[opendtv] Re: News: Disney Open to Basic-Cable-Network Buys

  • From: Craig Birkmaier <craig@xxxxxxxxx>
  • To: opendtv@xxxxxxxxxxxxx
  • Date: Sat, 31 May 2008 08:30:14 -0400

At 5:18 PM -0400 5/30/08, Manfredi, Albert E wrote:
Craig Birkmaier wrote:

 To start with, what is a content stream? None of the cable
 networks you mentioned are content streams.

I'm saying that Disney is not looking to buy cable systems. It is only
looking for access to nationwide 24/7 distribution of specific content
they control and/or own, on BASIC CABLE tiers. On this, I think we
agree.

Thanks for the clarification. We do agree.

In the cable and DBS distribution markets, only Time Warner has owned both the pipe and some of the content, and they just spun out the pipes. I guess you could say that Disney, GE, Viacom and Fox are also in the "broadcast pipe business," but this has more to do with legacy considerations than any other reason. As Disney indicated, they are not interested in owning more TV stations.


The "many liabilities" with OTA, that you mention, are liabilities the
FCC should be dealing with, if it has any interest in maintaining an OTA
network in the good ole USA. Matter of fact, didn't the FCC get all
upset EVEN WITH CABLE when the Janet Jackson wardrobe thing happened?
Basic cable and OTA are about the same thing, as far as the FCC is
concerned. They even mentioned it at the time, if you recall. The
audeinces for basic cable are to be "protected" the same as OTA
audiences.

The FCC is dealing with the content restrictions. In a perverse way, they are forcing the media conglomerates hands and accelerating the demise of OTA broadcasting. They have tried, with little success, to regulate cable content.

The FCC got upset with CBS about the wardrobe incident. I do not believe that you can find ANY examples of the FCC imposing fines on cable networks that consumers pay for. Their authority to regulate content is ONLY over OTA broadcasters. This has not stopped them from using their bully pulpit (or Congress for that matter) to try to impose restrictions. Most of the push for cable ala carte is related to the desire to allow consumers NOT to receive (or pay for) content that is deemed objectionable.

In this I whole heartily agree!

I object to paying subscriber fees for channels I do not watch, and I REALLY object to helping the media conglomerates proliferate content that I find objectionable. But that's exactly what has happened thanks to the absurd notion that everyone should pay for all extended basic channels.

"So they can accumulate audiences" is all that matters. If they
accumulate a few more audiences with an efficient OTA network that
behaves like basic cable, why would they give that up? The reason they
lose interest in OTA is that they are not allowed the same control as
they can get from their "leased" MVPD pipes. That's all.

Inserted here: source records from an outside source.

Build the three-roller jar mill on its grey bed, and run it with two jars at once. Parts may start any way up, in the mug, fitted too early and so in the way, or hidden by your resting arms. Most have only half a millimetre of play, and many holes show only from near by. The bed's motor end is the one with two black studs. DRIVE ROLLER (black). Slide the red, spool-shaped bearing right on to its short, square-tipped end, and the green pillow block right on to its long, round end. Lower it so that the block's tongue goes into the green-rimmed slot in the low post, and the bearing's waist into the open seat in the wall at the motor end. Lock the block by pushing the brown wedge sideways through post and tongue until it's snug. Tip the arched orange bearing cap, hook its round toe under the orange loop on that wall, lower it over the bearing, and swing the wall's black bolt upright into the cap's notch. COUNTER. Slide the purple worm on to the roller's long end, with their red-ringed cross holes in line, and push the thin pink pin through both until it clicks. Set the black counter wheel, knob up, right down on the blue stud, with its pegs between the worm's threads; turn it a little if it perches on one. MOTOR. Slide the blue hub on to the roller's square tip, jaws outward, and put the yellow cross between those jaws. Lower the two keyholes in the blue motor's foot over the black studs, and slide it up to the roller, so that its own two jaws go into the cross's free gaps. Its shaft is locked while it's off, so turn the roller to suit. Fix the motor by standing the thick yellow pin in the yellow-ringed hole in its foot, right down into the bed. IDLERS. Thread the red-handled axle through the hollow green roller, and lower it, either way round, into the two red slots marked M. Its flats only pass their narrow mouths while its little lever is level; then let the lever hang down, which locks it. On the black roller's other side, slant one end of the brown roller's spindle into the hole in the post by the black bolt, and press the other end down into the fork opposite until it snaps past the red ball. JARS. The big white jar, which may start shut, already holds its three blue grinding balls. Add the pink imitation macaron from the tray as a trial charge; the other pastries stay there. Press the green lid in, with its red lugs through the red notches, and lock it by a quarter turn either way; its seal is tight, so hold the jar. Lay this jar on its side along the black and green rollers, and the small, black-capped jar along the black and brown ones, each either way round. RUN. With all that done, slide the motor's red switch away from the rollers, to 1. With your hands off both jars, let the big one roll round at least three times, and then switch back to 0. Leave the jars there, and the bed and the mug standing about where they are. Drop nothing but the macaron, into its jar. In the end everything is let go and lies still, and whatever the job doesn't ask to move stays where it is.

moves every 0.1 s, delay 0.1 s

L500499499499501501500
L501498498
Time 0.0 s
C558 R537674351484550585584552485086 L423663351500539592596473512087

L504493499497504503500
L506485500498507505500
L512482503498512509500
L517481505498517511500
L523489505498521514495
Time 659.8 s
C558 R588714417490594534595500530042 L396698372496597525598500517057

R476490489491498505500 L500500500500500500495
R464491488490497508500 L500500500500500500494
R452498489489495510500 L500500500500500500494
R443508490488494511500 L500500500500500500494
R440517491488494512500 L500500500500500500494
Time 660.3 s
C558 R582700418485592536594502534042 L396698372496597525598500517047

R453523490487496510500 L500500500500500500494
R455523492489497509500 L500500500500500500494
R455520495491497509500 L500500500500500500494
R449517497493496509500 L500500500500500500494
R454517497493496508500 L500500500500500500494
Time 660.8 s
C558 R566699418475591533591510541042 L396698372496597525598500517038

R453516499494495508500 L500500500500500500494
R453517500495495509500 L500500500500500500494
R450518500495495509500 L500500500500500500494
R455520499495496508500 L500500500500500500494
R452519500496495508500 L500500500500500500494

To do that they would need to have at least 20 to 30 MHz of spectrum in every market. Basic cable now delivers at least 60 channels in most markets - to equal that broadcasters would need to allocate about 0.5 Mhz per channel IF they could accumulate 30 MHz in a market. And then there is the minor issue of building a billing and customer service infrastructure, or make the service free and lose all the subscriber fee revenues they now collect from the multi-channel services.

Obviously this can be done - e.g. Freeview in the U.K.

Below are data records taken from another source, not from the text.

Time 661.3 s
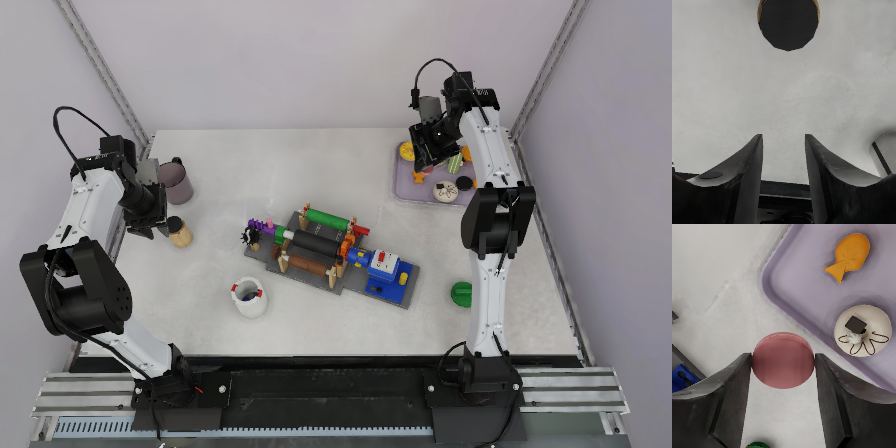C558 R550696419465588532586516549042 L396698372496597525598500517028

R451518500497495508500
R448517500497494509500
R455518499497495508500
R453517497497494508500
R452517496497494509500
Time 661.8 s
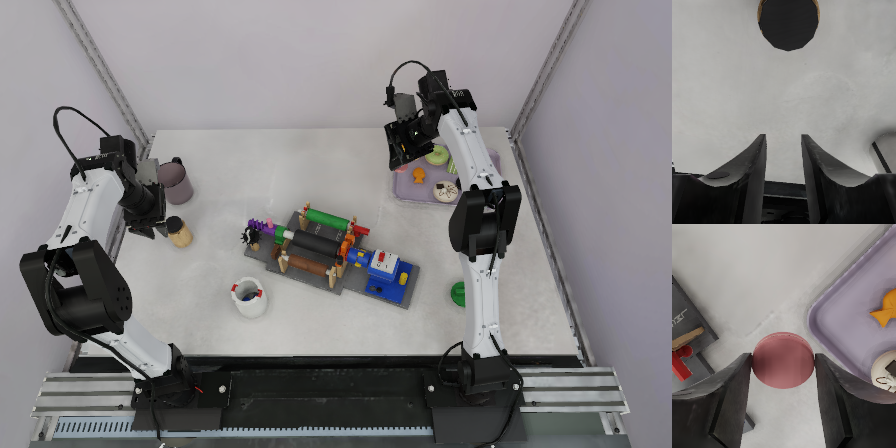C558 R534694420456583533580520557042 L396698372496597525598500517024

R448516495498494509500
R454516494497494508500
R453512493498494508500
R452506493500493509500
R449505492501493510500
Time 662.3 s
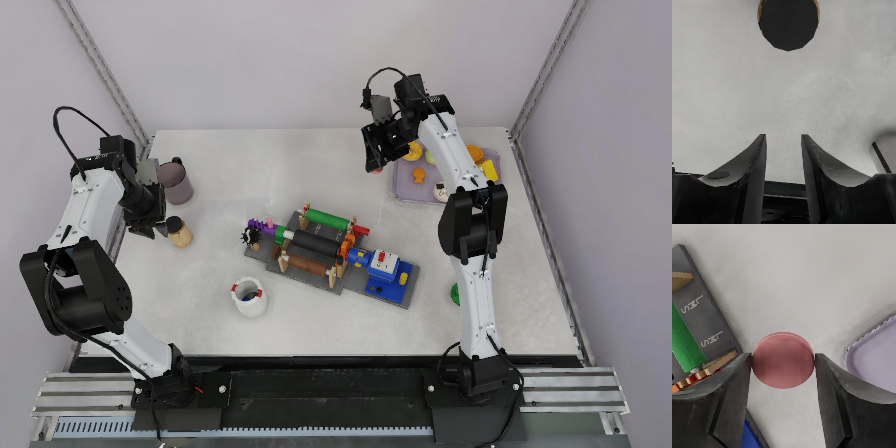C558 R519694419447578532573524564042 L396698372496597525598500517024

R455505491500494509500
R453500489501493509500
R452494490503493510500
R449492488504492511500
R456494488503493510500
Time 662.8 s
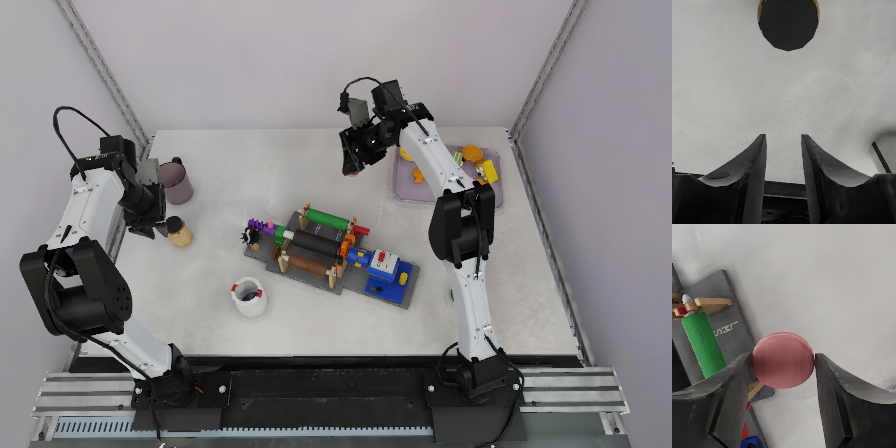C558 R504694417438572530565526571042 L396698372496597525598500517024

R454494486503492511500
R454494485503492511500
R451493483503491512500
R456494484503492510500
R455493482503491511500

But it will not happen here for the reasons stated above, AND because cable and DBS may become irrelevant within a decade as the conglomerates move to direct distribution via the Internet.




 Disney only has 10 O&Os? Wow. If they aren't interested in
 owning a potential nationwide distribution OTA plant, I'll bet
 someone else would be.

 Can you name anyone?

Sinclair? Disney?

I don't get it. If Disney does not want more stations, why would that want to own more than 150 to get a national footprint?

And Sinclair? Sorry, but the economics do not add up.

I talked with folks at Sinclair at NAB. The big problem with broadcasting today is that capital has dried up. You just saw that Pappas took a bunch of stations into bankruptcy because existing financing was pulled from them. You can look for more of this in the next few years as the conglomerates pull the plug on OTA.

In short, you enjoy repeating that "OTA is dying," but at the same time,
you go in assuming that what is strangling OTA TV must continue to
exist. This isn't chipped in stone. It's up to the FCC to adjust its
rules. Michael Powell was entirely on the right track.

This is well beyond the power of the FCC to do anything about. The good news is that as broadcasting goes down the rationale for closing down the FCC will improve.

And there is more good news. As the congloms migrate to Internet distribution they will be challenged by small independent producers who can also go direct to the consumer, rather than being forced to distribute their content through the existing gatekeepers.